The issue: Mold, cigarette smoke and pests are common triggers of asthma attacks. They’re also common problems in low-income housing. That helps explain the unequal prevalence of asthma, a chronic disease which inflames the airways and makes it difficult to breathe, across racial and socioeconomic lines.

An investigation published in The Baltimore Sun explains how area hospitals neglect these issues, choosing to treat asthma attacks in inpatient or emergency room visits rather than attempting to mitigate environmental risks. Prevention, according to the report, is less lucrative than on-the-spot treatment.

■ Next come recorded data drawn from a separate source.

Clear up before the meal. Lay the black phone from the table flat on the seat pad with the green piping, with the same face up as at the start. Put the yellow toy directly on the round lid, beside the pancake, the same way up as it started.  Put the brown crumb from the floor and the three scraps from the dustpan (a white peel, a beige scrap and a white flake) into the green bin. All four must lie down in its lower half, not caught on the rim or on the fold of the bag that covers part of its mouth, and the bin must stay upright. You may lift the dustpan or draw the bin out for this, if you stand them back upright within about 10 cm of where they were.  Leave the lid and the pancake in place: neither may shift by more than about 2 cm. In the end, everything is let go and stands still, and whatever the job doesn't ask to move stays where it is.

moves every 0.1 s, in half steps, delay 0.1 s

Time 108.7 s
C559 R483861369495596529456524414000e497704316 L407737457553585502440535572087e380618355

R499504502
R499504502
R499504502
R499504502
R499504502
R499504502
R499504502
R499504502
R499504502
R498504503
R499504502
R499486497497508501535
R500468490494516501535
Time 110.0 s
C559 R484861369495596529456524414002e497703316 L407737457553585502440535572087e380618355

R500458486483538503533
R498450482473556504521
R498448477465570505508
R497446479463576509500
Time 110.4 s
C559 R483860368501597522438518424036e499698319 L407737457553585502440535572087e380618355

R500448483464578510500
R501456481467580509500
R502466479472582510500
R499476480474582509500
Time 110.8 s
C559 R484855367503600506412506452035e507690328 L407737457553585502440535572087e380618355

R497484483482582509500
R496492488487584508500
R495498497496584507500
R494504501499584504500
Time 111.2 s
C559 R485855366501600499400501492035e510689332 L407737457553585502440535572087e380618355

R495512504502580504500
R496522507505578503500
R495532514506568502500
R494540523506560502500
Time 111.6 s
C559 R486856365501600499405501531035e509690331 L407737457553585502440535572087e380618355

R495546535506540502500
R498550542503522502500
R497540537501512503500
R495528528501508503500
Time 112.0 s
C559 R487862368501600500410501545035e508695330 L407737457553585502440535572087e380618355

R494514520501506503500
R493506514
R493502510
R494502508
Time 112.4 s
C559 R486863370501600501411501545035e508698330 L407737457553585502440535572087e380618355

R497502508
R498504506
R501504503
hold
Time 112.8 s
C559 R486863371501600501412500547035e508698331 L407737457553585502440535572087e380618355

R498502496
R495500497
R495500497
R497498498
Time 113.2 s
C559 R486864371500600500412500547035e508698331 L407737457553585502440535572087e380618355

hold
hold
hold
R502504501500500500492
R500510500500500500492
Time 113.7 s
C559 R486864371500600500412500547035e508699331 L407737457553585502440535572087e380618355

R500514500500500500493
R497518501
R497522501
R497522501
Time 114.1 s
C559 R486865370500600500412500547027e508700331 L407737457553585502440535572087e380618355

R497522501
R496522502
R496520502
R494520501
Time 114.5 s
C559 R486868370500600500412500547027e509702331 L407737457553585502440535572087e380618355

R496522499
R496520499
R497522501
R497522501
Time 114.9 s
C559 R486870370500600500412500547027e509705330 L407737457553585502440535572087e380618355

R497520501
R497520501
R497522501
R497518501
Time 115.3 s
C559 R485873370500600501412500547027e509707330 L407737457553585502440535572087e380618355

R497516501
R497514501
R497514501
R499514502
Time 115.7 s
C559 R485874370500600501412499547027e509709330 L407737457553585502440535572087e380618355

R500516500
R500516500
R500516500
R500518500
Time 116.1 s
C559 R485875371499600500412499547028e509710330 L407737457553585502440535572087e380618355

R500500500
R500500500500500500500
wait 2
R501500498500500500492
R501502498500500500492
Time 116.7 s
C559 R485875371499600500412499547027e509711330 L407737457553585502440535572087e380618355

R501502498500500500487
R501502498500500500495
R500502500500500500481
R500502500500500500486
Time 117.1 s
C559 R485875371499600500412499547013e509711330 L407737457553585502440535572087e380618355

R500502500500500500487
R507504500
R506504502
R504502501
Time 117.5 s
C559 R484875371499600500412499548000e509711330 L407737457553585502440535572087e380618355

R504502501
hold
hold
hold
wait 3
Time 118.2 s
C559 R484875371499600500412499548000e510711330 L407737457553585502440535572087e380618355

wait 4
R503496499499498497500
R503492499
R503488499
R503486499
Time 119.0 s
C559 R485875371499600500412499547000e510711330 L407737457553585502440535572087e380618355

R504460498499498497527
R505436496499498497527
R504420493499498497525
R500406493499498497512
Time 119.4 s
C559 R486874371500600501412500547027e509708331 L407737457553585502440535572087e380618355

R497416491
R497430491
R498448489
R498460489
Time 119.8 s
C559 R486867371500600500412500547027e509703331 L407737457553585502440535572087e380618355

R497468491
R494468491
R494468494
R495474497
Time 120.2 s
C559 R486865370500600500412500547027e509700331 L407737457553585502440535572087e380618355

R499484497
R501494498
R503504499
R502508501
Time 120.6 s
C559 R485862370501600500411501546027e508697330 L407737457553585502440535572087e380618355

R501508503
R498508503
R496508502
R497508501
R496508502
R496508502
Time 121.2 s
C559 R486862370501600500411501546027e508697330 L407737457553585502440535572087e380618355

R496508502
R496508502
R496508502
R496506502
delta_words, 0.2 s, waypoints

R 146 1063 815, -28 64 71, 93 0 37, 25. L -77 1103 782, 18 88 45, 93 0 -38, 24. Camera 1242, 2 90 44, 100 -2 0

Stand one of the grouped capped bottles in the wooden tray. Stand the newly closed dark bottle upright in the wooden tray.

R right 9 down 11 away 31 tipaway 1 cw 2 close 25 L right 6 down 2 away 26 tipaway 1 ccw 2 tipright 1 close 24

While some institutions refrain from addressing disparities, elsewhere, researchers attempt to determine factors that might help those affected and reduce these unequal burdens. A 2017 study from researchers at Boston Medical Center and Northwestern University looks at a number of factors that lessen racial disparities in asthma outcomes.

An academic study worth reading: “Sociodemographic Factors Mediate Race and Ethnicity—Associated Childhood Asthma Health Disparities: A Longitudinal Analysis,” published in Journal of Racial and Ethnic Health Disparities, November 2017.

About the study: The researchers interviewed 561 Chicago-area caregivers of asthmatic children between the ages of 8 and 15. Interviews occurred every three months over the course of 1.5 years. At baseline, they measured caregivers’ health literacy with the Rapid Estimate of Adult Literacy in Medicine, a reading test that assesses recognition of health words. They also collected sociodemographic data on race/ethnicity, income, education level and insurance status.

During each interview, they asked the caregivers to self-report their child’s quality of life. They also collected information as to the severity of the child’s asthma and how well it was controlled. Every six months, they assessed the caregivers’ asthma knowledge. The researchers then analyzed the relationships between these reported outcomes and the demographic data.

Key findings:

  • “African-American race and Hispanic/Latino ethnicity are significantly associated with worse asthma compared to Whites in longitudinal analyses.”
  • Controlling for factors including income and education level reduced disparities by 50 percent.
  • Health literacy and caregiver education level were partial mediators of racial differences for two outcomes, quality of life and asthma knowledge.